You are not logged in.
Pages: 1
To speed up the script you can comment out these lines:
echo "Repo-size before pruning: `du $1/data/ -h -s | awk '{print $1;}'`"
and
echo "Repo-size after pruning: `du $1/data/ -h -s | awk '{print $1;}'`"
These take long to execute and are only informational.
Hi,
thank you for your suggestions. I inserted them in the actual version of the script which I'm using. To be double-sure I exclude delta.vmdk and sesparse.vmdk files. There can still be files beginning with a 40-character hex-pattern in a snapshot.
#!/bin/sh
# Check for inconsistencies in xsitools-repository
# Find and delete unused files
# Prune old backups
{
echo "Begin: `date`"
# usage
if [ -e $1/.xsitools ]
then
echo "$1 seems to be an xsitools-Repository, using it."
else
echo "$1 doesn't seem to be an xsitools-Repository."

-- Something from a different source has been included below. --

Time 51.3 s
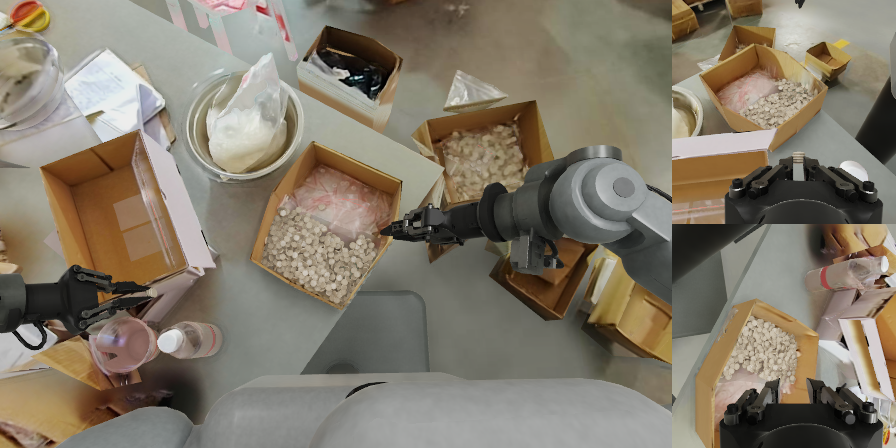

echo "Use \"$0 [xsitools-repo-directory]\""
exit 1
fi
if [ "$2" != "--delete" ]
then
echo "Use \"$0 [xsitools-repo-directory] [--delete]\" to remove unused files (be careful)."
else
echo "\"--delete\" is set, will remove unused files."
fi
if echo $3 | egrep -q '^[0-9]+$';
then
echo "Searching for backup-folders older than $3 days."
bkpfolders=`find $1 -type d -maxdepth 1 -regex ".*/[0-9\-]\{14\}" -mtime +$3`
if [ ! -z "$bkpfolders" ]
then
echo "$bkpfolders found, deleting"
rm -rf $bkpfolders
else
echo "No backup-folders found."
fi
else
echo "3rd option can be a number: Delete backup-folders older than ... days."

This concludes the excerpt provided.